Why did I read this book: Pitched as a female version of William Golding’s The Lord of the Flies, I of course picked up this book as soon as humanly possible.

Review:

The year is 1976, during the full swing of the Vietnam War, and fourteen year old Bonnie MacDonald, her pilot father and nurse mother live off-base in Thailand. While the war is a tangible thing, Bonnie loves her home and the different experiences and adventures Thailand has to offer – especially as part of the Amelia Earhart Cadets (the 1970s version of girl scouts). Together with her fellow Cadets, Bonnie is thrilled about her upcoming camping trip off the coast of Thailand on a small island, and she’s even more excited when her mother pulls out of the trip at the last minute, leaving the girls under the watch of the glamorous Layla Campbell (the posh, romantic Scottish widow whom the girls refer to as ‘the Duchess’).

Of course, everything on the trip goes wrong – the girls are forced to camp on a different, much farther away island than originally planned, and then a devastating typhoon hits. The group of senior cadets (girls Bonnie’s age) and junior cadets (girls under 10 years old) are left stranded on a desert island, and the glamorous Mrs. Campbell turns out not to be the leader the girls so desperately need.

Bonnie, Jas, Hope and the other girls must learn to survive the wild and each other, if they have any hope for rescue.

Oh, for the love of all that is good, I LOVED THIS BOOK. I repeat, I loved this book. At first, I had my doubts – there are so many cliched and hackneyed ways this story could have gone, but I am thrilled to report that Ms. Kelley’s novel spurns these tired roads and instead feels real.

From a conceptual level, naturally, I was predisposed to like Lost Girls. Do you remember reading The Lord of the Flies in middle school? And having that deep, searing discussion about how different the novel would have been, had girls been stranded in Golding’s classic, as opposed to boys?

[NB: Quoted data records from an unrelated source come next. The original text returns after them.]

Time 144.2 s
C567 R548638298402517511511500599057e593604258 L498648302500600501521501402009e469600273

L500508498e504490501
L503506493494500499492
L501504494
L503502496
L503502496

I love that in this book, the characters themselves are cognizant of William Golding and reference the novel – for example, Bonnie says that boys are just a step away from animals, anyways, so it’s not unsurprising to see how their situation on the island devolved; using the conch to hold meetings (and the difficulties involved in trying to blow said conch); using glasses – much in the way of poor Piggy’s – to light a fire. The progression of events on Koh Tabu – the name of the girls’ desert island – however, is much different than the fate of Ralph, Jack, and Piggy. This contrast is fascinating and excellent fodder for book clubs and classroom discussions, I might add. There is no overt symbolism in Lost Girls, no symbols of light and dark, civilized and savage.

What Lost Girls has instead is a depth of conflicted characters, who make good and bad decisions, and who pay the very real consequences for those actions. Bonnie, as a heroine, is utterly fantastic. Her character arc over the course of the book is powerful stuff, as she cycles from the bitterness of loss, to rage at others’ actions, to a kind of acceptance. I loved her narration, as related through her journal and through her own first-person point of view, and cannot imagine a better (or any other) heroine for this novel than Bonnie.

Finally, I should say that this book does not take place in present day, nor does it exist in a vacuum; the context and background of the war is a fascinating one, and I do appreciate that Kelley does not impose any modern judgement.

Granted, this is not a book that will work for everyone (I’ve seen loads of DNFs and 2-star reviews all over the place!). But I loved it wholeheartedly, and absolutely recommend it as one of my notable reads of 2012.

Notable Quotes/Parts: From the Prologue:

It all began with my mother changing her mind. At the time I was glad that no grown-ups, except Layla Campbell, were coming. Jas and I adored Layla Campbell. We’d met her only three times, but we knew that she was special, mysterious. She had taken over as our cadet leader from Mrs. O’Hanlon, who retired or went home or something.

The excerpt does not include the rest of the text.